Troubleshooting

Todo

This page is a draft.

This page contains tips for troubleshooting ZFS on Linux and what info developers might want for bug triage.


About Log Files

Log files can be very useful for troubleshooting. In some cases, interesting information is stored in multiple log files that are correlated to system events.

Pro tip: logging infrastructure tools like elasticsearch, fluentd, influxdb, or splunk can simplify log analysis and event correlation.

Generic Kernel Log

Typically, Linux kernel log messages are available from dmesg -T, /var/log/syslog, or where kernel log messages are sent (eg by rsyslogd).
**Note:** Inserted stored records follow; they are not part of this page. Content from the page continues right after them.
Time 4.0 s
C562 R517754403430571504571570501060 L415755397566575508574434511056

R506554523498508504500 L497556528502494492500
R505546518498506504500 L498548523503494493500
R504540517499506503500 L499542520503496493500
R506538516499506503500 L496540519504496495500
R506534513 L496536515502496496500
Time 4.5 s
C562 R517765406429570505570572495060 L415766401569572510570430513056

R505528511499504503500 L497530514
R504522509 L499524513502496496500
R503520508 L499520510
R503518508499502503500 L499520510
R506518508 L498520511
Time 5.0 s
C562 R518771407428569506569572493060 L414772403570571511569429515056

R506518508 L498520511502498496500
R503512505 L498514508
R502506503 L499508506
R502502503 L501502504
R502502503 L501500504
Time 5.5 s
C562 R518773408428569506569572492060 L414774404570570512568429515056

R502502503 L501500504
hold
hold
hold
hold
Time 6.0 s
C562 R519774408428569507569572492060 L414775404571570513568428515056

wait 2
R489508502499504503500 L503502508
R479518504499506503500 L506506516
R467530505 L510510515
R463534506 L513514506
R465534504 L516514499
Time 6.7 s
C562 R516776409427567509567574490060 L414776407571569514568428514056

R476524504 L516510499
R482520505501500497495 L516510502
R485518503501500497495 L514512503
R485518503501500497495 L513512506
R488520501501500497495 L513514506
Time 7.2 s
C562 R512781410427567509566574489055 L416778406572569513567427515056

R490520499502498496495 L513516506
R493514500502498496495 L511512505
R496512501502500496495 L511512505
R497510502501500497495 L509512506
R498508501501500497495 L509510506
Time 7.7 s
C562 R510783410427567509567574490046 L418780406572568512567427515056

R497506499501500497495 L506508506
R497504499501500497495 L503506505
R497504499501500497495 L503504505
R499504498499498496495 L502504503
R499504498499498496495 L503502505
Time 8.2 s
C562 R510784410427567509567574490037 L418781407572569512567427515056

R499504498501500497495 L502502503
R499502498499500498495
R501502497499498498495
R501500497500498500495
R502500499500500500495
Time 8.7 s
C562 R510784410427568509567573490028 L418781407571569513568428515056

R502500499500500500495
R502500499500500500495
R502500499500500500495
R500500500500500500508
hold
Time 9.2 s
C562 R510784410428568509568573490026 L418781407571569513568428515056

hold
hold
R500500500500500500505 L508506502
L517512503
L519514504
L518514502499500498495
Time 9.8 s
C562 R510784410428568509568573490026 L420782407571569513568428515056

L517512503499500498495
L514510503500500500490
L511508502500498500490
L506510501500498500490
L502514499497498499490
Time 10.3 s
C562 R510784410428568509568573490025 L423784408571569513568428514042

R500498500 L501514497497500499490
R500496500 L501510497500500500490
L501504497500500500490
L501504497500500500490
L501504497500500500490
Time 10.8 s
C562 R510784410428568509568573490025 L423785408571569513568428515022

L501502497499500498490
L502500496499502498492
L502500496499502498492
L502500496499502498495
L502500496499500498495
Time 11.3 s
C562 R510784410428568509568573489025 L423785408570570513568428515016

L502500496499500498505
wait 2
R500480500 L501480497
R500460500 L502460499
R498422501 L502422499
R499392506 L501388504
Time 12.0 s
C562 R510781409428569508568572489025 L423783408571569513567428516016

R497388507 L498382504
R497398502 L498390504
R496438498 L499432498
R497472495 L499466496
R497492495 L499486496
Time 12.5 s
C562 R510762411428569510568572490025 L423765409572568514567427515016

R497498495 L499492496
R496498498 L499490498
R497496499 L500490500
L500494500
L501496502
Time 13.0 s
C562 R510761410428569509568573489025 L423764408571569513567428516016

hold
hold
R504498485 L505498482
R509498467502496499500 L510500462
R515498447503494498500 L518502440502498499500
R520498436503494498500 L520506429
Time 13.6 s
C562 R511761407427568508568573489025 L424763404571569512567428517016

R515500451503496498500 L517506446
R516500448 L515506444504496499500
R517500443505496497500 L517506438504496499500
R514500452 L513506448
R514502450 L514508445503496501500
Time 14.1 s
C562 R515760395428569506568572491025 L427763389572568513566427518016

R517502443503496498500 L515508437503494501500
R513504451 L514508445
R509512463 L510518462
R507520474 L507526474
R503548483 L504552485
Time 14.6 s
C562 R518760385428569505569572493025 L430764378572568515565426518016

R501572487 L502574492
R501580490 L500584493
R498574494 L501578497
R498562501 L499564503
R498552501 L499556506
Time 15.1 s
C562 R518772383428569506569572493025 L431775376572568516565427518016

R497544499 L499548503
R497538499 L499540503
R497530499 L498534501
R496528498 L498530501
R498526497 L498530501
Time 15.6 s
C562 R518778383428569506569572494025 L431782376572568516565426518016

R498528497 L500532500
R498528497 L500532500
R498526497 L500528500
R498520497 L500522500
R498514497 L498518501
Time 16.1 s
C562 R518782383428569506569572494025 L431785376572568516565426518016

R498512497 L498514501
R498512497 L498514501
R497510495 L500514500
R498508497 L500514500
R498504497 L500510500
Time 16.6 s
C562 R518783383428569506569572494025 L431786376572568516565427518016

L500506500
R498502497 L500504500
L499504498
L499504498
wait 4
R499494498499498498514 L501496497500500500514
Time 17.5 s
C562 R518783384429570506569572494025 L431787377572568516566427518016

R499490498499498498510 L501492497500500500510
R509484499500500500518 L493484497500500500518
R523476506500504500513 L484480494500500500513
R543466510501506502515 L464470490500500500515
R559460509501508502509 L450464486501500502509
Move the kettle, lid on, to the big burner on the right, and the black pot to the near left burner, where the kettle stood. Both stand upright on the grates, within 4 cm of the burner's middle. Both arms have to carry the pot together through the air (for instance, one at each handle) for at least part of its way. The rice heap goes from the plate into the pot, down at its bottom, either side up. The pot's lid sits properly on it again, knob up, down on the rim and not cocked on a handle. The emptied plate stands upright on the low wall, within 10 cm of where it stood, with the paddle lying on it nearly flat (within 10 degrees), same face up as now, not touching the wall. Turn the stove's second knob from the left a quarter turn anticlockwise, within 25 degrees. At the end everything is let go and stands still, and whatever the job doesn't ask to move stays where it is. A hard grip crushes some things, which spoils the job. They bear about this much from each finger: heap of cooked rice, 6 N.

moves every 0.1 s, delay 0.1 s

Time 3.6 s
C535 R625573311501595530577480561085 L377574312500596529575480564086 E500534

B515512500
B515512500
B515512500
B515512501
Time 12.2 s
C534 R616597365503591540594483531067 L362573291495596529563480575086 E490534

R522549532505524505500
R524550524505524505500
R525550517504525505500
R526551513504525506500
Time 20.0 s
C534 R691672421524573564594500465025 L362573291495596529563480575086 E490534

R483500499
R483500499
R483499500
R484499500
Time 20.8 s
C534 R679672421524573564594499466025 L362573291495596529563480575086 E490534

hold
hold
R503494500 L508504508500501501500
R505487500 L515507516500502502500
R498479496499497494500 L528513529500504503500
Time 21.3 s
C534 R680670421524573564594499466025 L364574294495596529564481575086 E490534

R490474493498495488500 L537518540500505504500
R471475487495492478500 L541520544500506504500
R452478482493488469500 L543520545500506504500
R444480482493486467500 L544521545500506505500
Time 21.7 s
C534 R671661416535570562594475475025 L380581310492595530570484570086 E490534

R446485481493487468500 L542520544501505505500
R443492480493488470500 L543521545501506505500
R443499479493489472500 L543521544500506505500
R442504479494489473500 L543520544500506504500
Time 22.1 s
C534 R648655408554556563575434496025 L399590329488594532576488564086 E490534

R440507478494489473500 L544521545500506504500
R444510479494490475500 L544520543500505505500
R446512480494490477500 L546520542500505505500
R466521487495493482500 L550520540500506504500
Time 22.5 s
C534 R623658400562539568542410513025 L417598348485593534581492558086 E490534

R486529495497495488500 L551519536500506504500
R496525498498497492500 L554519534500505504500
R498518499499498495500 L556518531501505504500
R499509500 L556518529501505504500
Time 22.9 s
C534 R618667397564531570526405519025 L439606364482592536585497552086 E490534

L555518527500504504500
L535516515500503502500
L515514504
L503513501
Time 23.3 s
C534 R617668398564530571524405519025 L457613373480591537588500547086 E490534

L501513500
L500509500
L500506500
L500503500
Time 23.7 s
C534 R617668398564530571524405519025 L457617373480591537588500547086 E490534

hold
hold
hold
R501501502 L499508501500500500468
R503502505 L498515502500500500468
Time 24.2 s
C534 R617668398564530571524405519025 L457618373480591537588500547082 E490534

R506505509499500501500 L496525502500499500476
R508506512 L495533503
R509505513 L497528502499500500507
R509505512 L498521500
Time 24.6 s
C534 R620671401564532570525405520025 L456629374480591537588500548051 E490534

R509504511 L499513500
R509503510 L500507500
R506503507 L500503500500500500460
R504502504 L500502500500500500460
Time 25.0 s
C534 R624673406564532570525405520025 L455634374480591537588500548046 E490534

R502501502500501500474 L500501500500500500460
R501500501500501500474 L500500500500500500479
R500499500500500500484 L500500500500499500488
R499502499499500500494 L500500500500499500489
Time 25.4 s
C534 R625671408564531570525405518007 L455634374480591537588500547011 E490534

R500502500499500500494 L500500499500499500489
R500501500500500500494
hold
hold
ZFS Kernel Module Debug Messages

The ZFS kernel modules use an internal log buffer for detailed logging information. This log information is available in the pseudo file /proc/spl/kstat/zfs/dbgmsg for ZFS builds where ZFS module parameter zfs_dbgmsg_enable = 1


Unkillable Process

Symptom: zfs or zpool command appear hung, does not return, and is not killable

Likely cause: kernel thread hung or panic

Log files of interest: Generic Kernel Log, ZFS Kernel Module Debug Messages

Important information: if a kernel thread is stuck, then a backtrace of the stuck thread can be in the logs. In some cases, the stuck thread is not logged until the deadman timer expires. See also debug tunables


ZFS Events

ZFS uses an event-based messaging interface for communication of important events to other consumers running on the system. The ZFS Event Daemon (zed) is a userland daemon that listens for these events and processes them. zed is extensible so you can write shell scripts or other programs that subscribe to events and take action. For example, the script usually installed at /etc/zfs/zed.d/all-syslog.sh writes a formatted event message to syslog. See the man page for zed(8) for more information.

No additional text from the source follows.